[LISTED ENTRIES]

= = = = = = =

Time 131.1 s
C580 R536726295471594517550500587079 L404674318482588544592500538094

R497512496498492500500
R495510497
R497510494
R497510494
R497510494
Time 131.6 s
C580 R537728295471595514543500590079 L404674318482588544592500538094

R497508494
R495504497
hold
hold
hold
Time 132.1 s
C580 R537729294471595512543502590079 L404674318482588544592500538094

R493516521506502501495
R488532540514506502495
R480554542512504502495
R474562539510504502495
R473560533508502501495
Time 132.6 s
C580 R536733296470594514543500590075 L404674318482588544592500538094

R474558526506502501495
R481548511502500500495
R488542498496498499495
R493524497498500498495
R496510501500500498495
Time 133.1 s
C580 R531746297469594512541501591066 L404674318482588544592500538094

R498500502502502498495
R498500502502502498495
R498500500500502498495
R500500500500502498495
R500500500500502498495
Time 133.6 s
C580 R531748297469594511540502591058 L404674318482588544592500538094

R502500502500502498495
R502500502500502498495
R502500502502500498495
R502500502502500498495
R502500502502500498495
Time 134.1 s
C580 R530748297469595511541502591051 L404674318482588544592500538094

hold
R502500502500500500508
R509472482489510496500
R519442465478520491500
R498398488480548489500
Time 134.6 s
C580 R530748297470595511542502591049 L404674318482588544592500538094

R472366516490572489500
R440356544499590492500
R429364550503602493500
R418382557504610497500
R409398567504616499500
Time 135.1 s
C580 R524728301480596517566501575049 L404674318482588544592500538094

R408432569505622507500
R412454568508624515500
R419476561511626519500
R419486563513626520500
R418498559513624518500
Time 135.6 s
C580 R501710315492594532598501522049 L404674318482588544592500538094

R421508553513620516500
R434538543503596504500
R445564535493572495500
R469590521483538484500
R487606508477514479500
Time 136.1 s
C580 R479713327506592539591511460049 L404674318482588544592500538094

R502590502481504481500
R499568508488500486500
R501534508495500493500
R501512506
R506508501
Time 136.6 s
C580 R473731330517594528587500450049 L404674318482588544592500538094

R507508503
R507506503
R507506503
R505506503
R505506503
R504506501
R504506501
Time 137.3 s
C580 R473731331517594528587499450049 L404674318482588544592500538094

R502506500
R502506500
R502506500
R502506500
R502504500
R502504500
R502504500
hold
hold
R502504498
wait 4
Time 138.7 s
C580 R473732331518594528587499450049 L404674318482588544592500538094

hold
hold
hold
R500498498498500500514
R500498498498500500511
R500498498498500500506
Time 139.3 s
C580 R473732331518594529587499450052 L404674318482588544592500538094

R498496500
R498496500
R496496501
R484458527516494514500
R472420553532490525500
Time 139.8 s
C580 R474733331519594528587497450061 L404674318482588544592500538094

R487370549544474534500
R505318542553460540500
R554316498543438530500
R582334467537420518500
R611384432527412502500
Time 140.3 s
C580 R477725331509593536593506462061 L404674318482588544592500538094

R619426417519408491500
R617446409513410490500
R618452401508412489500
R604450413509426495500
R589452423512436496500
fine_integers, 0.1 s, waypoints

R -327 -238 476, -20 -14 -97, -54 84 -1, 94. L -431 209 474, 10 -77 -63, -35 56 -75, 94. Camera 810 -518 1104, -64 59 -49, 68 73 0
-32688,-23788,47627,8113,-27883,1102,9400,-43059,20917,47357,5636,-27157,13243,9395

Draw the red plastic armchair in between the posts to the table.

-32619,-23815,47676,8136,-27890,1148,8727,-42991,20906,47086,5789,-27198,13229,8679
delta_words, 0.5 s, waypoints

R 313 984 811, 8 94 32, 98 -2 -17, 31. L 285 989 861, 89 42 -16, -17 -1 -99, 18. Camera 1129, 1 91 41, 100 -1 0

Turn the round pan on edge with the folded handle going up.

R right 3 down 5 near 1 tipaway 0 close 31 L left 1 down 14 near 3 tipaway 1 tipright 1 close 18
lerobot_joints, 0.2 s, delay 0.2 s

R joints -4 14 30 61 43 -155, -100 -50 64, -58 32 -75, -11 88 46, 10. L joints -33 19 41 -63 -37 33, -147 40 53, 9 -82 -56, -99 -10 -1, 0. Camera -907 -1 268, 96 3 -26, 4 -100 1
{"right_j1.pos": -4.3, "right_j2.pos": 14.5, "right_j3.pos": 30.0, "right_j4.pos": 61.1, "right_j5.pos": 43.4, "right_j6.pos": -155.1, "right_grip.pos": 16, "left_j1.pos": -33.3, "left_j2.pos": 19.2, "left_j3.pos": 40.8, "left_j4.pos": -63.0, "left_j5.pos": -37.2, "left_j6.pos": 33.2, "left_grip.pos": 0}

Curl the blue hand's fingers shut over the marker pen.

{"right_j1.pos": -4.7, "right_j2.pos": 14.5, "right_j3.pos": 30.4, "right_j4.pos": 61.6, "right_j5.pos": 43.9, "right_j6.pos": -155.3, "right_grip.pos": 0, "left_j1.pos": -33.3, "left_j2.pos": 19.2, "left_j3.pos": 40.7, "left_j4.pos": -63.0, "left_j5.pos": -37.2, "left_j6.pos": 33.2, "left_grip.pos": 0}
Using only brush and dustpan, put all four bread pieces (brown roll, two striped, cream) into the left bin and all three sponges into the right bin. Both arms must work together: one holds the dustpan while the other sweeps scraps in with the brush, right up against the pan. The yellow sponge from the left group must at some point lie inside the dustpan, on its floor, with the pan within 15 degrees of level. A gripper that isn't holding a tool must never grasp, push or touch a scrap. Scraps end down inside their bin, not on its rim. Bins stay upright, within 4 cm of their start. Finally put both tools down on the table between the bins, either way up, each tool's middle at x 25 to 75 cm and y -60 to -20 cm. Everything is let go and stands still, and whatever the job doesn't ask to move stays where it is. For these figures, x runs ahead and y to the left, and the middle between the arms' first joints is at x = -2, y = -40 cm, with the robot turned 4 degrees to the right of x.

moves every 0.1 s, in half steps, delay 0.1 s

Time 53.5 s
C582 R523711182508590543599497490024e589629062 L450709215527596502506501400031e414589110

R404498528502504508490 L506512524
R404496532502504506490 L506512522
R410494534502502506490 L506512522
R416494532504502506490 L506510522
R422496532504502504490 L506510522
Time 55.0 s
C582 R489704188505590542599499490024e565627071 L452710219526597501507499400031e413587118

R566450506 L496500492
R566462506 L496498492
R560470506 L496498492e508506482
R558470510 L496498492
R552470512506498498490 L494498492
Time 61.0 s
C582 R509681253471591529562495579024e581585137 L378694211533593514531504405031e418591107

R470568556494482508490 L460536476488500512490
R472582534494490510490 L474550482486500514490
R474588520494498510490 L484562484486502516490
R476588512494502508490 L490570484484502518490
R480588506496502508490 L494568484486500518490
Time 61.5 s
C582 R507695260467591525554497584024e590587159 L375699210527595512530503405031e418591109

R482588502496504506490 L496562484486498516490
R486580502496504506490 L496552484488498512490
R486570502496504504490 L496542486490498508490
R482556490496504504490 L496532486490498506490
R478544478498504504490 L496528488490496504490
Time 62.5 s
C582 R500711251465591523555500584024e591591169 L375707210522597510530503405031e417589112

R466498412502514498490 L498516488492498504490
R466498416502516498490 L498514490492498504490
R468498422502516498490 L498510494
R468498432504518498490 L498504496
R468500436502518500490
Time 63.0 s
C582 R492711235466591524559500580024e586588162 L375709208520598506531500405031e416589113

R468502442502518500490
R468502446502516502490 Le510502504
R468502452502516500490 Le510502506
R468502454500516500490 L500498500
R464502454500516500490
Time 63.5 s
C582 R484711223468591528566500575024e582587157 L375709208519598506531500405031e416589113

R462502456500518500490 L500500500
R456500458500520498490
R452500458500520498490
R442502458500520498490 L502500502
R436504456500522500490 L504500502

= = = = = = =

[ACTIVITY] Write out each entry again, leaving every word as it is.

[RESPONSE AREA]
Time 131.1 s
C580 R536726295471594517550500587079 L404674318482588544592500538094

R497512496498492500500
R495510497
R497510494
R497510494
R497510494
Time 131.6 s
C580 R537728295471595514543500590079 L404674318482588544592500538094

R497508494
R495504497
hold
hold
hold
Time 132.1 s
C580 R537729294471595512543502590079 L404674318482588544592500538094

R493516521506502501495
R488532540514506502495
R480554542512504502495
R474562539510504502495
R473560533508502501495
Time 132.6 s
C580 R536733296470594514543500590075 L404674318482588544592500538094

R474558526506502501495
R481548511502500500495
R488542498496498499495
R493524497498500498495
R496510501500500498495
Time 133.1 s
C580 R531746297469594512541501591066 L404674318482588544592500538094

R498500502502502498495
R498500502502502498495
R498500500500502498495
R500500500500502498495
R500500500500502498495
Time 133.6 s
C580 R531748297469594511540502591058 L404674318482588544592500538094

R502500502500502498495
R502500502500502498495
R502500502502500498495
R502500502502500498495
R502500502502500498495
Time 134.1 s
C580 R530748297469595511541502591051 L404674318482588544592500538094

hold
R502500502500500500508
R509472482489510496500
R519442465478520491500
R498398488480548489500
Time 134.6 s
C580 R530748297470595511542502591049 L404674318482588544592500538094

R472366516490572489500
R440356544499590492500
R429364550503602493500
R418382557504610497500
R409398567504616499500
Time 135.1 s
C580 R524728301480596517566501575049 L404674318482588544592500538094

R408432569505622507500
R412454568508624515500
R419476561511626519500
R419486563513626520500
R418498559513624518500
Time 135.6 s
C580 R501710315492594532598501522049 L404674318482588544592500538094

R421508553513620516500
R434538543503596504500
R445564535493572495500
R469590521483538484500
R487606508477514479500
Time 136.1 s
C580 R479713327506592539591511460049 L404674318482588544592500538094

R502590502481504481500
R499568508488500486500
R501534508495500493500
R501512506
R506508501
Time 136.6 s
C580 R473731330517594528587500450049 L404674318482588544592500538094

R507508503
R507506503
R507506503
R505506503
R505506503
R504506501
R504506501
Time 137.3 s
C580 R473731331517594528587499450049 L404674318482588544592500538094

R502506500
R502506500
R502506500
R502506500
R502504500
R502504500
R502504500
hold
hold
R502504498
wait 4
Time 138.7 s
C580 R473732331518594528587499450049 L404674318482588544592500538094

hold
hold
hold
R500498498498500500514
R500498498498500500511
R500498498498500500506
Time 139.3 s
C580 R473732331518594529587499450052 L404674318482588544592500538094

R498496500
R498496500
R496496501
R484458527516494514500
R472420553532490525500
Time 139.8 s
C580 R474733331519594528587497450061 L404674318482588544592500538094

R487370549544474534500
R505318542553460540500
R554316498543438530500
R582334467537420518500
R611384432527412502500
Time 140.3 s
C580 R477725331509593536593506462061 L404674318482588544592500538094

R619426417519408491500
R617446409513410490500
R618452401508412489500
R604450413509426495500
R589452423512436496500
fine_integers, 0.1 s, waypoints

R -327 -238 476, -20 -14 -97, -54 84 -1, 94. L -431 209 474, 10 -77 -63, -35 56 -75, 94. Camera 810 -518 1104, -64 59 -49, 68 73 0
-32688,-23788,47627,8113,-27883,1102,9400,-43059,20917,47357,5636,-27157,13243,9395

Draw the red plastic armchair in between the posts to the table.

-32619,-23815,47676,8136,-27890,1148,8727,-42991,20906,47086,5789,-27198,13229,8679
delta_words, 0.5 s, waypoints

R 313 984 811, 8 94 32, 98 -2 -17, 31. L 285 989 861, 89 42 -16, -17 -1 -99, 18. Camera 1129, 1 91 41, 100 -1 0

Turn the round pan on edge with the folded handle going up.

R right 3 down 5 near 1 tipaway 0 close 31 L left 1 down 14 near 3 tipaway 1 tipright 1 close 18
lerobot_joints, 0.2 s, delay 0.2 s

R joints -4 14 30 61 43 -155, -100 -50 64, -58 32 -75, -11 88 46, 10. L joints -33 19 41 -63 -37 33, -147 40 53, 9 -82 -56, -99 -10 -1, 0. Camera -907 -1 268, 96 3 -26, 4 -100 1
{"right_j1.pos": -4.3, "right_j2.pos": 14.5, "right_j3.pos": 30.0, "right_j4.pos": 61.1, "right_j5.pos": 43.4, "right_j6.pos": -155.1, "right_grip.pos": 16, "left_j1.pos": -33.3, "left_j2.pos": 19.2, "left_j3.pos": 40.8, "left_j4.pos": -63.0, "left_j5.pos": -37.2, "left_j6.pos": 33.2, "left_grip.pos": 0}

Curl the blue hand's fingers shut over the marker pen.

{"right_j1.pos": -4.7, "right_j2.pos": 14.5, "right_j3.pos": 30.4, "right_j4.pos": 61.6, "right_j5.pos": 43.9, "right_j6.pos": -155.3, "right_grip.pos": 0, "left_j1.pos": -33.3, "left_j2.pos": 19.2, "left_j3.pos": 40.7, "left_j4.pos": -63.0, "left_j5.pos": -37.2, "left_j6.pos": 33.2, "left_grip.pos": 0}
Using only brush and dustpan, put all four bread pieces (brown roll, two striped, cream) into the left bin and all three sponges into the right bin. Both arms must work together: one holds the dustpan while the other sweeps scraps in with the brush, right up against the pan. The yellow sponge from the left group must at some point lie inside the dustpan, on its floor, with the pan within 15 degrees of level. A gripper that isn't holding a tool must never grasp, push or touch a scrap. Scraps end down inside their bin, not on its rim. Bins stay upright, within 4 cm of their start. Finally put both tools down on the table between the bins, either way up, each tool's middle at x 25 to 75 cm and y -60 to -20 cm. Everything is let go and stands still, and whatever the job doesn't ask to move stays where it is. For these figures, x runs ahead and y to the left, and the middle between the arms' first joints is at x = -2, y = -40 cm, with the robot turned 4 degrees to the right of x.

moves every 0.1 s, in half steps, delay 0.1 s

Time 53.5 s
C582 R523711182508590543599497490024e589629062 L450709215527596502506501400031e414589110

R404498528502504508490 L506512524
R404496532502504506490 L506512522
R410494534502502506490 L506512522
R416494532504502506490 L506510522
R422496532504502504490 L506510522
Time 55.0 s
C582 R489704188505590542599499490024e565627071 L452710219526597501507499400031e413587118

R566450506 L496500492
R566462506 L496498492
R560470506 L496498492e508506482
R558470510 L496498492
R552470512506498498490 L494498492
Time 61.0 s
C582 R509681253471591529562495579024e581585137 L378694211533593514531504405031e418591107

R470568556494482508490 L460536476488500512490
R472582534494490510490 L474550482486500514490
R474588520494498510490 L484562484486502516490
R476588512494502508490 L490570484484502518490
R480588506496502508490 L494568484486500518490
Time 61.5 s
C582 R507695260467591525554497584024e590587159 L375699210527595512530503405031e418591109

R482588502496504506490 L496562484486498516490
R486580502496504506490 L496552484488498512490
R486570502496504504490 L496542486490498508490
R482556490496504504490 L496532486490498506490
R478544478498504504490 L496528488490496504490
Time 62.5 s
C582 R500711251465591523555500584024e591591169 L375707210522597510530503405031e417589112

R466498412502514498490 L498516488492498504490
R466498416502516498490 L498514490492498504490
R468498422502516498490 L498510494
R468498432504518498490 L498504496
R468500436502518500490
Time 63.0 s
C582 R492711235466591524559500580024e586588162 L375709208520598506531500405031e416589113

R468502442502518500490
R468502446502516502490 Le510502504
R468502452502516500490 Le510502506
R468502454500516500490 L500498500
R464502454500516500490
Time 63.5 s
C582 R484711223468591528566500575024e582587157 L375709208519598506531500405031e416589113

R462502456500518500490 L500500500
R456500458500520498490
R452500458500520498490
R442502458500520498490 L502500502
R436504456500522500490 L504500502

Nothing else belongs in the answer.